Abstract No.: 5005
Citation: J Clin Oncol 26: 2008 (May 20 suppl; abstr 5005)
Author(s):
J. S. De Bono, G. Attard, A. H. Reid, C. Parker, M. Dowsett, R. Mollife, T. A. Yap, A. Molina, G. Lee, D. Dearnaley
Background: AA is an oral irreversible inhibitor of CYP17 (17α-hydroxylase/ C17,20-lyase) and of androgen synthesis under evaluation for the treatment of CRPC pts.
Methods: Since 2005 CRPC pts who have failed androgen deprivation therapy (ADT) have been enrolled into two parallel trials of AA: i) Phase I/II study in chemo-naïve CRPC and ii) Phase II study in CRPC post-docetaxel. Both Phase II trials utilized a two-stage Simon design with Ho of 10% and Ha of 30%, α = 0.05; β = 0.1 and PSA response (>50% decline) by PSAWG criteria as the primary endpoint for response evaluation.
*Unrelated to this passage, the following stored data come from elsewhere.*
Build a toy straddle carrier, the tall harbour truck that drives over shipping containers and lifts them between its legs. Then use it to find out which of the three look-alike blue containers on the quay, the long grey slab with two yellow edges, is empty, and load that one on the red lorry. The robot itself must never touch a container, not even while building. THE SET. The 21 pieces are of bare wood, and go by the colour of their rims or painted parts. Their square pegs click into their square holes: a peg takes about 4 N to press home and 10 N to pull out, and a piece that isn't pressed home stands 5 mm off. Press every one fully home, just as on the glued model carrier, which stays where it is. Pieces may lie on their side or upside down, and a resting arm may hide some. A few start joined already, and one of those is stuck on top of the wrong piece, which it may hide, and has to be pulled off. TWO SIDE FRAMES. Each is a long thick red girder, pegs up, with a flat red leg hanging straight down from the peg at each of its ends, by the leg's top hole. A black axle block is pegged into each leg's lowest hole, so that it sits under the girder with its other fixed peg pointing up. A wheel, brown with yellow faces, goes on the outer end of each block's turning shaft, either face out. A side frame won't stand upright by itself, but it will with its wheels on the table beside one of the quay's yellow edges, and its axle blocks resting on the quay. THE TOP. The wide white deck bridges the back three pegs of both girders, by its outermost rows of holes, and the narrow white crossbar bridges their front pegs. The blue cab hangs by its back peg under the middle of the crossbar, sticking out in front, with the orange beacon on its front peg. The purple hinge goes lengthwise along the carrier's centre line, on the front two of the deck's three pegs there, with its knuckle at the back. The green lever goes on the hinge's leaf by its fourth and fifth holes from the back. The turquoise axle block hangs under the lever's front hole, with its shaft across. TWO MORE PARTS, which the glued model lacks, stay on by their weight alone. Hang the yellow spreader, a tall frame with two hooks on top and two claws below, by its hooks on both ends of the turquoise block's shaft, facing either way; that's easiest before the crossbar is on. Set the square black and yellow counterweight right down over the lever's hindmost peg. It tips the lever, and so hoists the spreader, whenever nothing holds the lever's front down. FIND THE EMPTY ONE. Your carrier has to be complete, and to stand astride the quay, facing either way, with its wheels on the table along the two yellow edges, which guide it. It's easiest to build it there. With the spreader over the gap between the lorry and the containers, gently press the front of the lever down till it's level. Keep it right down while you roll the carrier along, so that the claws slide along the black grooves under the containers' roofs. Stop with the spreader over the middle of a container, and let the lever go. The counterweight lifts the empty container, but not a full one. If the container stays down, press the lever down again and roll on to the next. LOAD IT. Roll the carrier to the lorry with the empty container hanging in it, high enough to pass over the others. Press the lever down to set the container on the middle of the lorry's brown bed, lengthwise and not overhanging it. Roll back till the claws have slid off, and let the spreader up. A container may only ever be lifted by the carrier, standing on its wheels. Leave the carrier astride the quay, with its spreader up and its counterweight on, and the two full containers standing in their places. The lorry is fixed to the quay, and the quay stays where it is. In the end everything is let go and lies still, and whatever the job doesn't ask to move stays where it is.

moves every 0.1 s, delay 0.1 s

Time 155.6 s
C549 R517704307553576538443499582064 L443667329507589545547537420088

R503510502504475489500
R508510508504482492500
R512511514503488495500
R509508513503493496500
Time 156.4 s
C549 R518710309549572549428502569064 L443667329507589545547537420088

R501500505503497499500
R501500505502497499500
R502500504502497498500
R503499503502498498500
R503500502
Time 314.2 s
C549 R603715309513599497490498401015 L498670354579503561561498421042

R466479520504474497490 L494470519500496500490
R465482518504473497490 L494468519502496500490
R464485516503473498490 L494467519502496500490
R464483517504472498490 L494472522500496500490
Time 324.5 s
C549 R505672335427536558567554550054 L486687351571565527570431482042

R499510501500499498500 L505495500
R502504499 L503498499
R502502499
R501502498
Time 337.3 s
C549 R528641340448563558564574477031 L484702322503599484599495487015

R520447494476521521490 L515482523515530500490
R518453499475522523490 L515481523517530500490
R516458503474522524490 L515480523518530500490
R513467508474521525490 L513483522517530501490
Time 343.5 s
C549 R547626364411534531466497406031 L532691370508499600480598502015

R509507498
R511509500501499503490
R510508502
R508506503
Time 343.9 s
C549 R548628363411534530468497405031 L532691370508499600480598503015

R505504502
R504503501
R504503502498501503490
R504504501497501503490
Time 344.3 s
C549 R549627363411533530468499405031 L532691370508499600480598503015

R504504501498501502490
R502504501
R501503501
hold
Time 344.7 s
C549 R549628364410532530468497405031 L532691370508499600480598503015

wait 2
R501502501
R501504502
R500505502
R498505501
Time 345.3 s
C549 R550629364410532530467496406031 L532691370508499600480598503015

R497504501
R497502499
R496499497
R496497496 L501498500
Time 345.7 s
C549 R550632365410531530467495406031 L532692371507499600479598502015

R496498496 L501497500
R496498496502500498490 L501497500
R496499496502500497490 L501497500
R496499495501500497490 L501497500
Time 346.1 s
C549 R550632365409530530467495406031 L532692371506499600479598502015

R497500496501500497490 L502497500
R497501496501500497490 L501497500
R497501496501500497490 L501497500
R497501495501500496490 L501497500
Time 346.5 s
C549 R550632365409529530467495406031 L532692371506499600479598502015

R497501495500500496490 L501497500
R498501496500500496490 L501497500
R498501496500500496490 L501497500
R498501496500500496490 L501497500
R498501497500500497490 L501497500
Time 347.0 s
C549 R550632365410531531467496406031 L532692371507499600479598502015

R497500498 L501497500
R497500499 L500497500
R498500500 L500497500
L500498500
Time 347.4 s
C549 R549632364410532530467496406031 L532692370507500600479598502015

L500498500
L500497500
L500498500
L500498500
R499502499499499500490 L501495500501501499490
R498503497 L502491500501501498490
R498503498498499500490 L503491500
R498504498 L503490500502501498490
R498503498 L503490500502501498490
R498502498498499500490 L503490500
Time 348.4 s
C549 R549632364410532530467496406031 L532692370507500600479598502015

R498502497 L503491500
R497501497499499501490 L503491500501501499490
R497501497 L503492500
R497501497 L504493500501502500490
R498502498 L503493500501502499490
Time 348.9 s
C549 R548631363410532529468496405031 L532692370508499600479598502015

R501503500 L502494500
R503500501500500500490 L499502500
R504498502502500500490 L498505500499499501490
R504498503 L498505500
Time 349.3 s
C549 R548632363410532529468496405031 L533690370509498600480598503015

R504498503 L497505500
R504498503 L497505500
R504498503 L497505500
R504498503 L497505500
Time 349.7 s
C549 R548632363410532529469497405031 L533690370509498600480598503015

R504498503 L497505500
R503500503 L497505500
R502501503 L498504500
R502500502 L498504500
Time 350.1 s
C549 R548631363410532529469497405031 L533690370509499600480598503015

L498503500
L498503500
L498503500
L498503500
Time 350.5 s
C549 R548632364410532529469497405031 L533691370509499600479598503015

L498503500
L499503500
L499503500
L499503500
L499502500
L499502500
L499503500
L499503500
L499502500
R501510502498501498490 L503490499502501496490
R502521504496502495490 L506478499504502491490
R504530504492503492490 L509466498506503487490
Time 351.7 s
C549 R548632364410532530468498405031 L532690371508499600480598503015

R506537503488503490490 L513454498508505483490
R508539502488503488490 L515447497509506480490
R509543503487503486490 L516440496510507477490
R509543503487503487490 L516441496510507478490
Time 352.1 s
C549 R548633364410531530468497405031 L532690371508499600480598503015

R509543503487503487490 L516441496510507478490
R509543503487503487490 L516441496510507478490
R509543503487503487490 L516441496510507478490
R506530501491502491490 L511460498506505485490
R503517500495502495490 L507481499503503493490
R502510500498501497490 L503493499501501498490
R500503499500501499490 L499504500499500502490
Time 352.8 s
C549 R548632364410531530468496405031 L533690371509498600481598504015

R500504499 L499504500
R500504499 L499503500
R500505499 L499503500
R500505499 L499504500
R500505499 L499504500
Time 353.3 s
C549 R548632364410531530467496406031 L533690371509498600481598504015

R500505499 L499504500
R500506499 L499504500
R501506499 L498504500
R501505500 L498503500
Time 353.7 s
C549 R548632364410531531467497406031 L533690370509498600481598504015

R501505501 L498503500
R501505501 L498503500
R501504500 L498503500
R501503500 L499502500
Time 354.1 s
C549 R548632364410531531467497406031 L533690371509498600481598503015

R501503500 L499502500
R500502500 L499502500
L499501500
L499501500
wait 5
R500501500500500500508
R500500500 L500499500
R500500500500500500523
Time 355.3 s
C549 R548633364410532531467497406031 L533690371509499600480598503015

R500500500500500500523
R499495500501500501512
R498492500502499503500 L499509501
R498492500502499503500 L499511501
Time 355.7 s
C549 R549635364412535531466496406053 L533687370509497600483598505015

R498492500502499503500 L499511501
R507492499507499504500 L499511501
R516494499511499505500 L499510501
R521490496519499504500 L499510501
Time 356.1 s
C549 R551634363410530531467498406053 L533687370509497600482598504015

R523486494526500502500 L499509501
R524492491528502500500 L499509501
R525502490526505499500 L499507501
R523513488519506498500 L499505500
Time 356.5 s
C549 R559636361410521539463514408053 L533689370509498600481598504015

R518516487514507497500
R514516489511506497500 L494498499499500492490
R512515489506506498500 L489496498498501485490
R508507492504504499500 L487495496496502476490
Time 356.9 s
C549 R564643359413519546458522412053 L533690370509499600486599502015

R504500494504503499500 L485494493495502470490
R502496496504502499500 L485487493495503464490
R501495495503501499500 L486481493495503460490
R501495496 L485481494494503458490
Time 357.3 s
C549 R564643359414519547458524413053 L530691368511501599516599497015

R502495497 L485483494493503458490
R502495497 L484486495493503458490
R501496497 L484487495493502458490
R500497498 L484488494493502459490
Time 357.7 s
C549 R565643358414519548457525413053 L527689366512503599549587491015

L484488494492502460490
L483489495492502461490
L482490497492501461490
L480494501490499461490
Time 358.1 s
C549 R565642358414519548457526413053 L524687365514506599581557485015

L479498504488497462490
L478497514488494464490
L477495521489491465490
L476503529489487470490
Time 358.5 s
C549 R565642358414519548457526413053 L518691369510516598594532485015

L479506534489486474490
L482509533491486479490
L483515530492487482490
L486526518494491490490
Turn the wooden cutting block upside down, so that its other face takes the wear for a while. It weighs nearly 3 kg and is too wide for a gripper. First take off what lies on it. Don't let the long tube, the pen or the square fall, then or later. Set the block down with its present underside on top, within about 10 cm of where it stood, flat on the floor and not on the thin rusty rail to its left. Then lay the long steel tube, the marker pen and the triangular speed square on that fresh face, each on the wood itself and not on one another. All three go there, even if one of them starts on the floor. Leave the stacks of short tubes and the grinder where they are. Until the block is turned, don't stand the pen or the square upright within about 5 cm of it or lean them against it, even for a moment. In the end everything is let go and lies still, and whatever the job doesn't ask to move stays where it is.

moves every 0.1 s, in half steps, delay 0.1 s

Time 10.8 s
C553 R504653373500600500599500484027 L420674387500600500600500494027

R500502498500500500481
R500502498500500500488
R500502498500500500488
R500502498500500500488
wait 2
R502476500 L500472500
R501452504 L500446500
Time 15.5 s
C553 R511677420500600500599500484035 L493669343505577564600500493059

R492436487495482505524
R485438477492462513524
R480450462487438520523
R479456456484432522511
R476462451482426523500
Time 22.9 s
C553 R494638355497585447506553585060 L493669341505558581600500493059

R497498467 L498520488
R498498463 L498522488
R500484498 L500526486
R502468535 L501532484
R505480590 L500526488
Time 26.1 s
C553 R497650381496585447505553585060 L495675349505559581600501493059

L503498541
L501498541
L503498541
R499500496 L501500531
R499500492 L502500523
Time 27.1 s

Results: 86 pts were treated and 72 are evaluable for response. In the 1st study AA was well tolerated at all dose levels (250-2000 mg) with no DLT; 1000 mg was the selected Phase II dose based on PK-PD evaluation. Both Phase II trials have rejected the null hypothesis with the >50% PSA response exceeding 60% in the chemo-naïve cohort and exceeding 40% in the taxane treated cohort. Chemo-naïve pts (n=44) received a median of 3 prior hormonal treatments, with bone metastases in 70% of pts and measurable disease by RECIST in 21 pts; 12/21 pts had a PR by RECIST. Median time to PSA progression (TTPP) was 252 days. 14 pts on AA received >12 cycles (48 weeks). In post-docetaxel pts (n=28), > 80% had bone metastases and 18/28 were evaulable by RECIST, with 4 achieving PR; 11 pts remain on study >6 months and 5 pts > 12 cycles. Median TTPP is 167 days. Improved symptoms, decreased analgesic requirement and falls in circulating tumor cell counts have been observed. Mechanism-based AEs secondary to mineralocorticoid excess consisting primarily of Grade 1-2 hypertension, hypokalemia and fluid retention were reversible with concomitant eplerenone or low-dose corticosteroids. Using an ultra-sensitive serum testosterone (T) assay, significant T suppression, beyond that achieved by conventional ADT was detected.
Conclusions:
AA is well tolerated and produces encouraging anti-tumor activity in CRPC. These results support emerging data indicating that CRPC frequently remains hormone driven despite progression following ADT and docetaxel-based chemotherapy. Randomized Phase III trials of AA will soon be initiated.